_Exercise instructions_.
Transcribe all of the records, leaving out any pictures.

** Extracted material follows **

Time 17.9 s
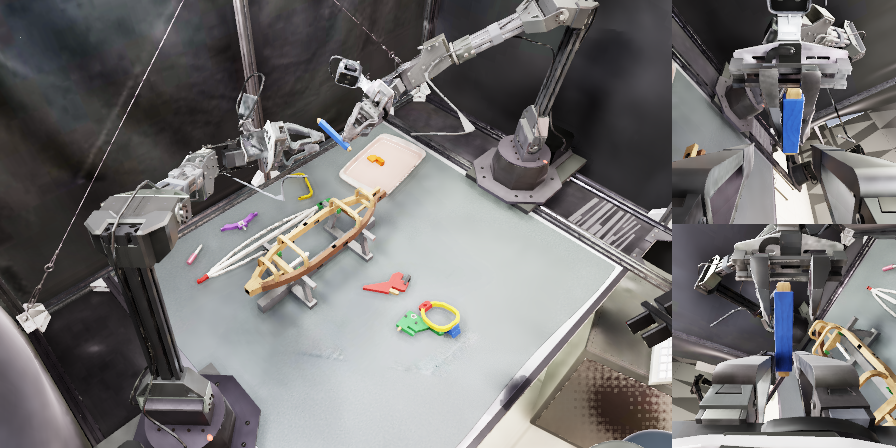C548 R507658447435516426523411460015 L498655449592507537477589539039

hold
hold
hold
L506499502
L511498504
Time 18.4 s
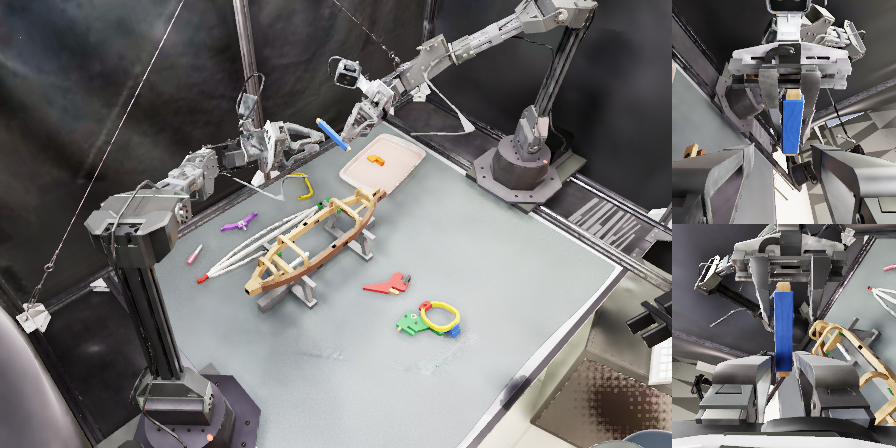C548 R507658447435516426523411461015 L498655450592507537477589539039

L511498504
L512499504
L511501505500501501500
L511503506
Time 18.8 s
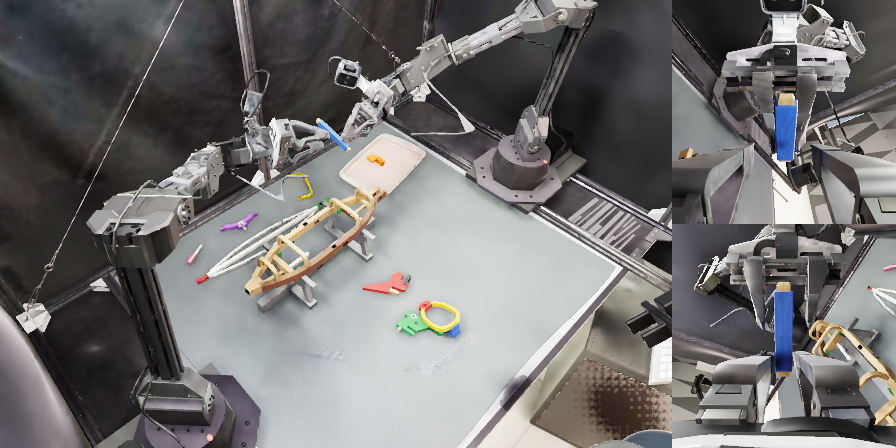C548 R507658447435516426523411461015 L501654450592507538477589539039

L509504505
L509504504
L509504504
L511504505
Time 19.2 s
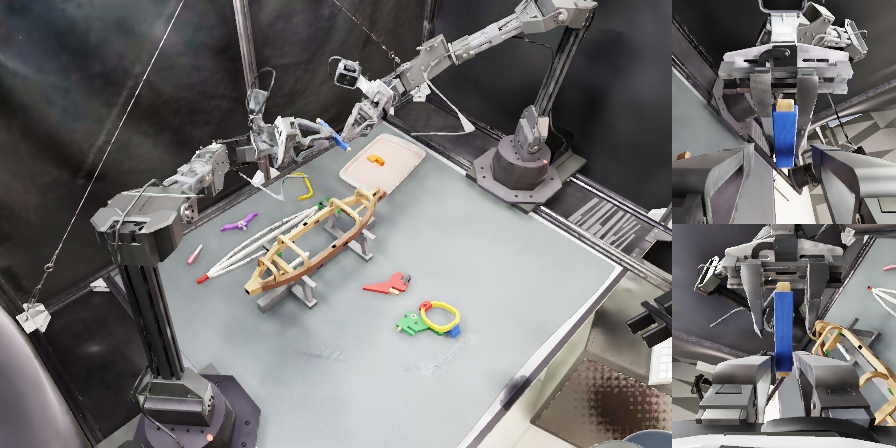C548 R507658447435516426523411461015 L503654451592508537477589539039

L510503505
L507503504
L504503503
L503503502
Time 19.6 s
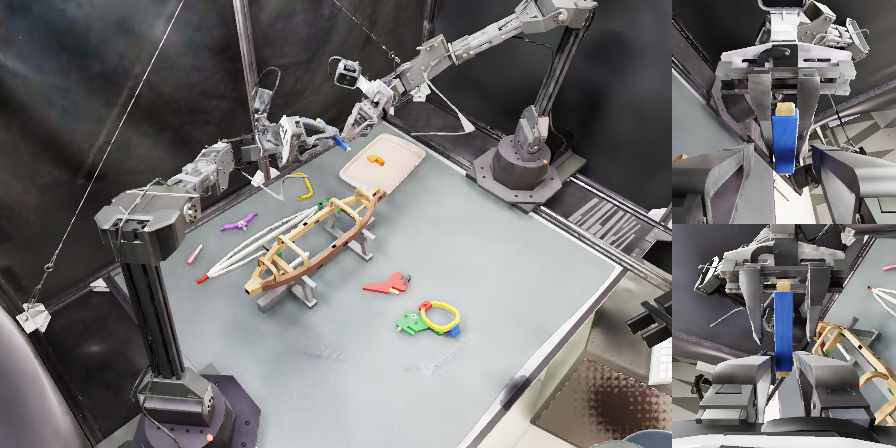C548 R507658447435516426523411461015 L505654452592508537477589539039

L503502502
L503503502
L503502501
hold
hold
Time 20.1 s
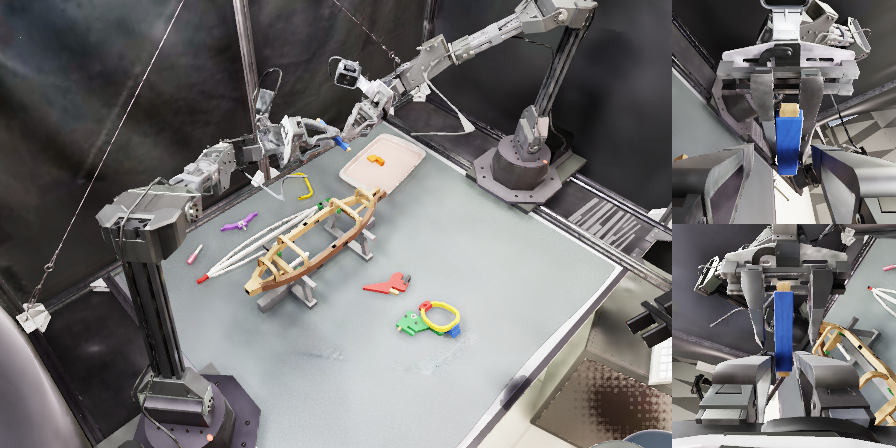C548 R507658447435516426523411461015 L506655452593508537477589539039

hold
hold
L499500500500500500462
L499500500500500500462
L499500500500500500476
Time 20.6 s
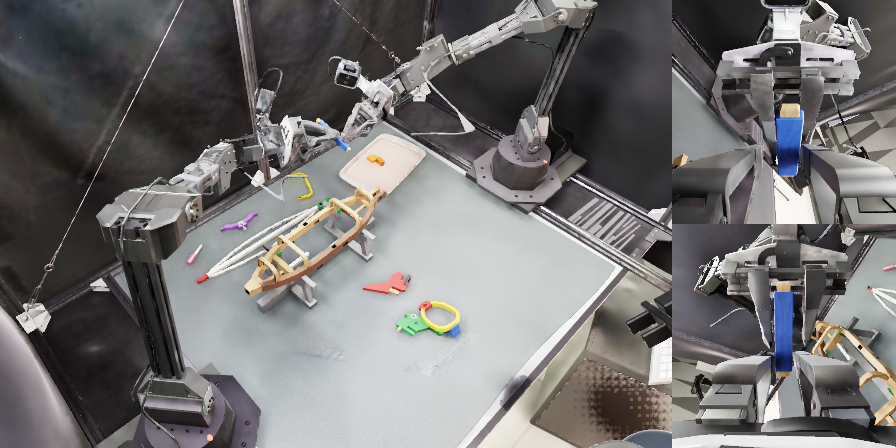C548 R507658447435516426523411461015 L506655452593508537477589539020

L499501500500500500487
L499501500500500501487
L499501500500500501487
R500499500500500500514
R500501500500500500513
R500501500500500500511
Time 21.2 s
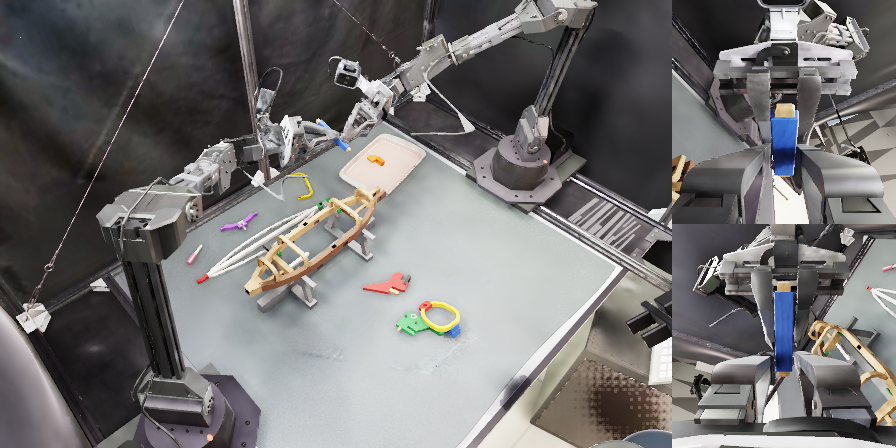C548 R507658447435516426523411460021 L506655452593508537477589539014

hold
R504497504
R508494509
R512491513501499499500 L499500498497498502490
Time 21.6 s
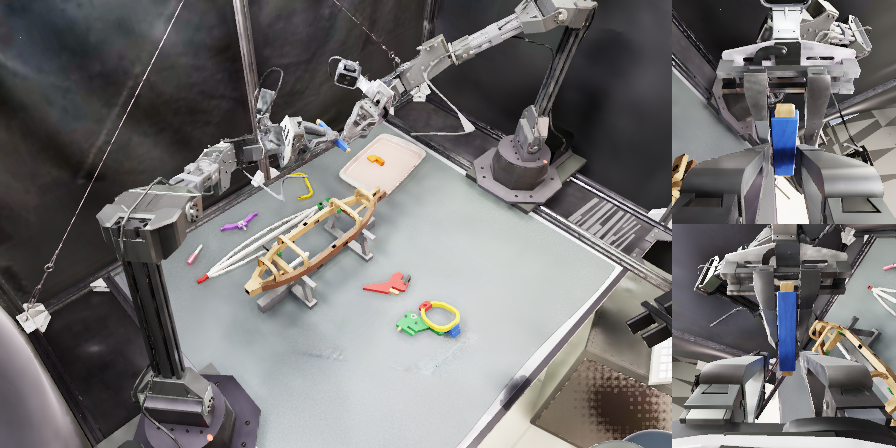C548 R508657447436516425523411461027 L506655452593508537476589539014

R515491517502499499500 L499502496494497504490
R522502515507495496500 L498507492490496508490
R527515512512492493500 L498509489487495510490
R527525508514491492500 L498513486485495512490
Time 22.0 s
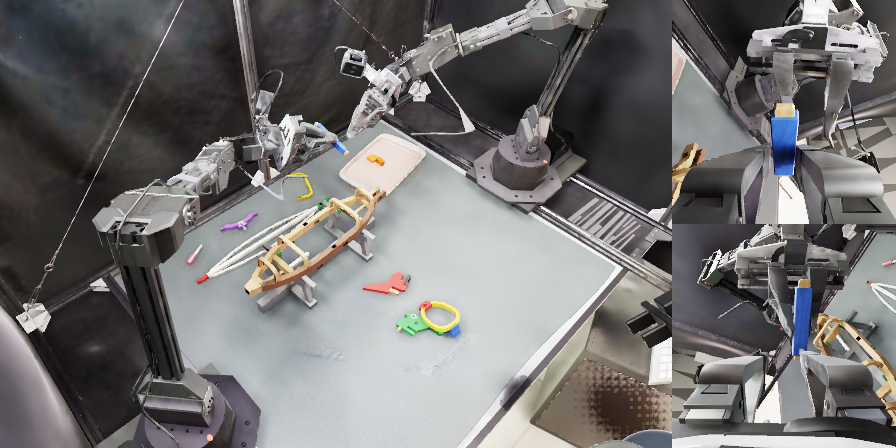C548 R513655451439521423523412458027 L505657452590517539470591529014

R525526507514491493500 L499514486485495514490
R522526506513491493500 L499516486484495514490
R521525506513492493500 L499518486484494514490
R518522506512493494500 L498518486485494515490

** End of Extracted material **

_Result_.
Time 17.9 s
C548 R507658447435516426523411460015 L498655449592507537477589539039

hold
hold
hold
L506499502
L511498504
Time 18.4 s
C548 R507658447435516426523411461015 L498655450592507537477589539039

L511498504
L512499504
L511501505500501501500
L511503506
Time 18.8 s
C548 R507658447435516426523411461015 L501654450592507538477589539039

L509504505
L509504504
L509504504
L511504505
Time 19.2 s
C548 R507658447435516426523411461015 L503654451592508537477589539039

L510503505
L507503504
L504503503
L503503502
Time 19.6 s
C548 R507658447435516426523411461015 L505654452592508537477589539039

L503502502
L503503502
L503502501
hold
hold
Time 20.1 s
C548 R507658447435516426523411461015 L506655452593508537477589539039

hold
hold
L499500500500500500462
L499500500500500500462
L499500500500500500476
Time 20.6 s
C548 R507658447435516426523411461015 L506655452593508537477589539020

L499501500500500500487
L499501500500500501487
L499501500500500501487
R500499500500500500514
R500501500500500500513
R500501500500500500511
Time 21.2 s
C548 R507658447435516426523411460021 L506655452593508537477589539014

hold
R504497504
R508494509
R512491513501499499500 L499500498497498502490
Time 21.6 s
C548 R508657447436516425523411461027 L506655452593508537476589539014

R515491517502499499500 L499502496494497504490
R522502515507495496500 L498507492490496508490
R527515512512492493500 L498509489487495510490
R527525508514491492500 L498513486485495512490
Time 22.0 s
C548 R513655451439521423523412458027 L505657452590517539470591529014

R525526507514491493500 L499514486485495514490
R522526506513491493500 L499516486484495514490
R521525506513492493500 L499518486484494514490
R518522506512493494500 L498518486485494515490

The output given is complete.